If a matrix is positive-semidefinite, is Hermitian, and has a trace of 1, is it idempotent?

Question

I have a matrix $A^{n\times n}$ that is positive semi-def. and Hermitian. Also, $Tr(A) = 1$.

I want to show that $A$ is idempotent. Are these properties enough? If so, how would one show this? If not, what else might I need?

Thanks!

Answer 1

WLOG, let $A$ be diagonal (since trace remains invariant under conjugation and all Hermitian matrices are diagonalizable). Then, by positive semi-definiteness, we know that all of the diagonal elements (eigenvalues) are non-negative. The only way a matrix can be idempotent, however, is if all of its eigenvalues are either $0$ or $1$.
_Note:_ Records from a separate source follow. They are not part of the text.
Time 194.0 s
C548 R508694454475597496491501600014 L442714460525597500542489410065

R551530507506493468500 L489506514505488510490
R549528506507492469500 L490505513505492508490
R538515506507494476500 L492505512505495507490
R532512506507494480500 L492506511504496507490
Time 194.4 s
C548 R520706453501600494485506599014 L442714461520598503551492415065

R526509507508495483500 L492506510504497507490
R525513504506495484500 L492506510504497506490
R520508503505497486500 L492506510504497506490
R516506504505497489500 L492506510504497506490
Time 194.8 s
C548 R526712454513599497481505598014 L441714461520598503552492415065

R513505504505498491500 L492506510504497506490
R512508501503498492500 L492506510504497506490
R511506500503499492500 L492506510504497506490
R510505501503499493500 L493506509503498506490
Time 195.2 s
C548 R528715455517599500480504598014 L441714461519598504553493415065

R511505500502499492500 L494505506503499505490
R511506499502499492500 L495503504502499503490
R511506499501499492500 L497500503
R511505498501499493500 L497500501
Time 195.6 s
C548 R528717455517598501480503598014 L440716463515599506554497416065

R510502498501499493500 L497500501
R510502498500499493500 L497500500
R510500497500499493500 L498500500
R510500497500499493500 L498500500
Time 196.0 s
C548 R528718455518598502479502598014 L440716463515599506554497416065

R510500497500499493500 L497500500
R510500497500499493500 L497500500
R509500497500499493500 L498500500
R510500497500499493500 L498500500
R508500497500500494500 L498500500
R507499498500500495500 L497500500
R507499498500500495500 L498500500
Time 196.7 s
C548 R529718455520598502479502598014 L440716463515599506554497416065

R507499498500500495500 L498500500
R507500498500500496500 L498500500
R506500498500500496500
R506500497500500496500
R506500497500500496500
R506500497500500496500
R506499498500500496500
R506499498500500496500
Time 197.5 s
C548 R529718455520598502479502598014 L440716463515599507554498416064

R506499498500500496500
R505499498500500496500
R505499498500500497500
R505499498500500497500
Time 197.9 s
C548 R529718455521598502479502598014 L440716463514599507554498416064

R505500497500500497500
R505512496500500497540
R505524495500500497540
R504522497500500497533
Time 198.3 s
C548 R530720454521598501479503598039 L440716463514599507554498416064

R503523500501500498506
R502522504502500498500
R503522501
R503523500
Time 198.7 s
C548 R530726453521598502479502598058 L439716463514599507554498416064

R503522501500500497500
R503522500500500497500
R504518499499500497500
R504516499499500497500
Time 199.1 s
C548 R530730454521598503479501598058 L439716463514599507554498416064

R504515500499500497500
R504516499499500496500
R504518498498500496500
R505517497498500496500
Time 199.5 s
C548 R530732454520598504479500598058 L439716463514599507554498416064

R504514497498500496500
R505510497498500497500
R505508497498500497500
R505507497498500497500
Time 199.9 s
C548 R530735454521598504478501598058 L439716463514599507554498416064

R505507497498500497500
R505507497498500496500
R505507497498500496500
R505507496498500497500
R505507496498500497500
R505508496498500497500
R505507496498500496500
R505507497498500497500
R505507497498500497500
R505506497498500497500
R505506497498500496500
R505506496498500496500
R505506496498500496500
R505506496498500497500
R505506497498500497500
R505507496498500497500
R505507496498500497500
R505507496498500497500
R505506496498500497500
So, in order for $A$ to be idempotent, you will also require that $A$ have one eigenvalue equal to $1$ and the rest $0$. In this case, as stated by Tales Rick Perche, $A$ must be a projector.

Answer 2

In physics a positive semi definite operator with trace $1$ is regarded as a density operator. The results we have for that is that it is idempotent if and only if it is a projector.

This can be shown as follows. Given that $A$ is Hermitian, it has a spectral decomposition

$$A = \sum_{k=1}^n \lambda_k \Pi_k,$$

where $\lambda_k$ are real eigenvalues and the $\Pi_k$ are orthogonal projectors into the eigenspaces of $A$ that add up to the identity, that is, $\Pi_k\Pi_j = \delta_{jk}\Pi_{k}$ and $\sum_{k=1}^n\Pi_k = \mathbb{I}$.

Explicitly calculating $A^2$ yields

$$A^2 = \left(\sum_{k=1}^n \lambda_k \Pi_k\right)\left(\sum_{j=1}^n \lambda_j \Pi_j\right) = \sum_{k=1}^n\sum_{j=1}^n \lambda_k \lambda_j \delta_{jk}\Pi_{jk} = \sum_{k=1}^n \lambda_k^2 \Pi_k.$$

It is not hard to see that we can apply this argument inductively to get

$$A^N = \sum_{k=1}^n \lambda_k^N \Pi_k.$$

We then have that $A$ is idempotent if and only if there exists an $N\in\mathbb{N}$ so that $A^N =A$. This is equivalent to

$$0 = A^N -A = \sum_{k=1}^n (\lambda_k^N-\lambda) \Pi_k\Leftrightarrow \lambda_k^N - \lambda_k = 0.$$

Using the fact that the $\lambda_k$s are real and that the trace can be written as the sum of the eigenvalues (that is $\sum_{k=1}^n\lambda_k = 1$), you can see that the equation above is solved if and only if one of them is $1$ and the other ones are zero. This means that $A$ being idempotent happens if and only if there is a $k_0$ such that

$$A = \Pi_{k_0}$$

for the $k_0$ corresponding to the only non vanishing eigenvalue, $\lambda_{k_0}$. Therefore if $A$ is Hermitian semi positive definite and has trace one, we get that $A$ is idempotent if and only if $A$ is a projector.